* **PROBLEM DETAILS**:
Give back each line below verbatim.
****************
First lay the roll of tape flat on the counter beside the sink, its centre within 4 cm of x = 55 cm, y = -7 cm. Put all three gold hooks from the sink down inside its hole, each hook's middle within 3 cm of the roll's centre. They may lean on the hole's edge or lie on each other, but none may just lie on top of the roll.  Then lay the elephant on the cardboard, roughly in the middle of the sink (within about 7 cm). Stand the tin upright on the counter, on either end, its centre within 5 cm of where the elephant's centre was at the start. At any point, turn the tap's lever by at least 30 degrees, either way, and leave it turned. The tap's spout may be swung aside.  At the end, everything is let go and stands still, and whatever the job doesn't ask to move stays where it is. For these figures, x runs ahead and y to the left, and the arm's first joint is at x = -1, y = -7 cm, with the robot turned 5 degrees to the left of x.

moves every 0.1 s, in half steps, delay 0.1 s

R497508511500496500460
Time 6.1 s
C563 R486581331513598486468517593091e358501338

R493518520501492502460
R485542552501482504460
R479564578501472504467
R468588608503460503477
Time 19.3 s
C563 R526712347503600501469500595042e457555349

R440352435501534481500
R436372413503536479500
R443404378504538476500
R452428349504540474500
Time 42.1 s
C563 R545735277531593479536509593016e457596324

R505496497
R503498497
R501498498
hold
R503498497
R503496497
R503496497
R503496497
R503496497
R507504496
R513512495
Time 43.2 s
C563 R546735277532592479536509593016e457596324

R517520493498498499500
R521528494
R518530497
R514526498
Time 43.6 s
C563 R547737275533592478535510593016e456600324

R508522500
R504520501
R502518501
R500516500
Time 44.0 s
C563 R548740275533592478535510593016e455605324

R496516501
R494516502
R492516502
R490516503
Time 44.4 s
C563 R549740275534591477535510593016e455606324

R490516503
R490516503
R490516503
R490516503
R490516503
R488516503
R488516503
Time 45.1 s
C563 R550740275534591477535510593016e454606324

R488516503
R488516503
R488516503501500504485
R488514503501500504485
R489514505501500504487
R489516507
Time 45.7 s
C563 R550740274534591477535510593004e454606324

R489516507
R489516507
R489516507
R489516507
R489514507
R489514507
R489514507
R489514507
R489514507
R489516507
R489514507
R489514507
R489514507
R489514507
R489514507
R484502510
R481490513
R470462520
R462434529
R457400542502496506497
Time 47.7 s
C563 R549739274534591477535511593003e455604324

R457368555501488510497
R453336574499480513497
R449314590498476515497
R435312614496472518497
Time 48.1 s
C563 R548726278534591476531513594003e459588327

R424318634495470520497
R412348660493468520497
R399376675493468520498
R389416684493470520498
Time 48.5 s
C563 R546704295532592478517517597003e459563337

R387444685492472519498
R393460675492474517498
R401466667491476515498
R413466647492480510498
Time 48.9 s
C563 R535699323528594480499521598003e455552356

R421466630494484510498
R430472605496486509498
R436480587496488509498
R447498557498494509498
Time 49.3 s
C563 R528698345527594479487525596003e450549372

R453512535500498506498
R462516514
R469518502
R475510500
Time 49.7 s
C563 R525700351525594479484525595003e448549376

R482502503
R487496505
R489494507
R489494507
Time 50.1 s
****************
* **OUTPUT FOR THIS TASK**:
First lay the roll of tape flat on the counter beside the sink, its centre within 4 cm of x = 55 cm, y = -7 cm. Put all three gold hooks from the sink down inside its hole, each hook's middle within 3 cm of the roll's centre. They may lean on the hole's edge or lie on each other, but none may just lie on top of the roll.  Then lay the elephant on the cardboard, roughly in the middle of the sink (within about 7 cm). Stand the tin upright on the counter, on either end, its centre within 5 cm of where the elephant's centre was at the start. At any point, turn the tap's lever by at least 30 degrees, either way, and leave it turned. The tap's spout may be swung aside.  At the end, everything is let go and stands still, and whatever the job doesn't ask to move stays where it is. For these figures, x runs ahead and y to the left, and the arm's first joint is at x = -1, y = -7 cm, with the robot turned 5 degrees to the left of x.

moves every 0.1 s, in half steps, delay 0.1 s

R497508511500496500460
Time 6.1 s
C563 R486581331513598486468517593091e358501338

R493518520501492502460
R485542552501482504460
R479564578501472504467
R468588608503460503477
Time 19.3 s
C563 R526712347503600501469500595042e457555349

R440352435501534481500
R436372413503536479500
R443404378504538476500
R452428349504540474500
Time 42.1 s
C563 R545735277531593479536509593016e457596324

R505496497
R503498497
R501498498
hold
R503498497
R503496497
R503496497
R503496497
R503496497
R507504496
R513512495
Time 43.2 s
C563 R546735277532592479536509593016e457596324

R517520493498498499500
R521528494
R518530497
R514526498
Time 43.6 s
C563 R547737275533592478535510593016e456600324

R508522500
R504520501
R502518501
R500516500
Time 44.0 s
C563 R548740275533592478535510593016e455605324

R496516501
R494516502
R492516502
R490516503
Time 44.4 s
C563 R549740275534591477535510593016e455606324

R490516503
R490516503
R490516503
R490516503
R490516503
R488516503
R488516503
Time 45.1 s
C563 R550740275534591477535510593016e454606324

R488516503
R488516503
R488516503501500504485
R488514503501500504485
R489514505501500504487
R489516507
Time 45.7 s
C563 R550740274534591477535510593004e454606324

R489516507
R489516507
R489516507
R489516507
R489514507
R489514507
R489514507
R489514507
R489514507
R489516507
R489514507
R489514507
R489514507
R489514507
R489514507
R484502510
R481490513
R470462520
R462434529
R457400542502496506497
Time 47.7 s
C563 R549739274534591477535511593003e455604324

R457368555501488510497
R453336574499480513497
R449314590498476515497
R435312614496472518497
Time 48.1 s
C563 R548726278534591476531513594003e459588327

R424318634495470520497
R412348660493468520497
R399376675493468520498
R389416684493470520498
Time 48.5 s
C563 R546704295532592478517517597003e459563337

R387444685492472519498
R393460675492474517498
R401466667491476515498
R413466647492480510498
Time 48.9 s
C563 R535699323528594480499521598003e455552356

R421466630494484510498
R430472605496486509498
R436480587496488509498
R447498557498494509498
Time 49.3 s
C563 R528698345527594479487525596003e450549372

R453512535500498506498
R462516514
R469518502
R475510500
Time 49.7 s
C563 R525700351525594479484525595003e448549376

R482502503
R487496505
R489494507
R489494507
Time 50.1 s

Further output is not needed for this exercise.